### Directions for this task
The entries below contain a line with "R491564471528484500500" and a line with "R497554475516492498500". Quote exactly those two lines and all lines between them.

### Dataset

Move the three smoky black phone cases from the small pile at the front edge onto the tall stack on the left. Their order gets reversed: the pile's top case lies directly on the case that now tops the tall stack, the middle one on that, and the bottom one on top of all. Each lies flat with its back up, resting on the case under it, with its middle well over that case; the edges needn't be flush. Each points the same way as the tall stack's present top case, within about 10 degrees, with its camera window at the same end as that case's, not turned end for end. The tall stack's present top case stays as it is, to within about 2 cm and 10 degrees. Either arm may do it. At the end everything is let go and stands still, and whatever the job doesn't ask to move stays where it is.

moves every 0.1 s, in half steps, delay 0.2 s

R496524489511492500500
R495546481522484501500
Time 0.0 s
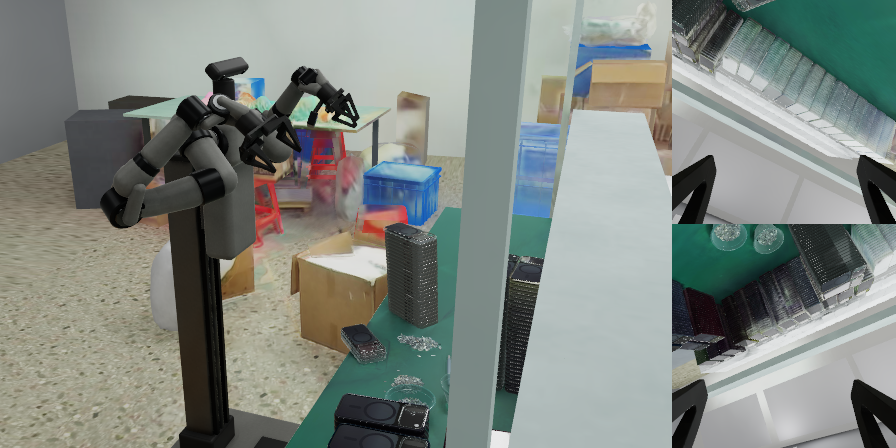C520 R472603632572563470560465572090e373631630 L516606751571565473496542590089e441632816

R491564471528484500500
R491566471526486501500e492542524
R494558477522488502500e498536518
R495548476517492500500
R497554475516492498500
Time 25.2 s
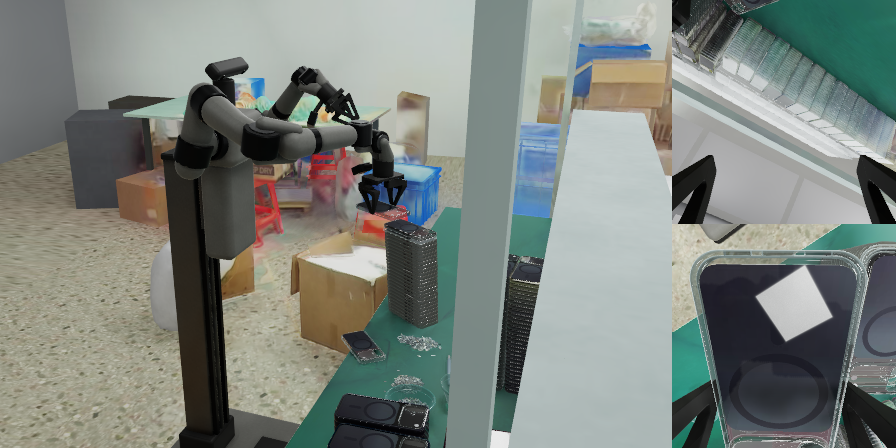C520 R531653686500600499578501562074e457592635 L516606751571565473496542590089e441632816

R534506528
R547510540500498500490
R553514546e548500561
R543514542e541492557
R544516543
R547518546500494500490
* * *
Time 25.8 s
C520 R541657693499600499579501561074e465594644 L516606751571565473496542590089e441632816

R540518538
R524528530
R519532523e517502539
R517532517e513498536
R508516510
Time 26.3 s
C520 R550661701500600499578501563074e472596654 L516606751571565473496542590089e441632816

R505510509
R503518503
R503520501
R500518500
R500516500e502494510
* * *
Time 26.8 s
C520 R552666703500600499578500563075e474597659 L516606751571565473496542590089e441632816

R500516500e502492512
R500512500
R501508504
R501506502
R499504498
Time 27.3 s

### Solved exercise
R491564471528484500500
R491566471526486501500e492542524
R494558477522488502500e498536518
R495548476517492500500
R497554475516492498500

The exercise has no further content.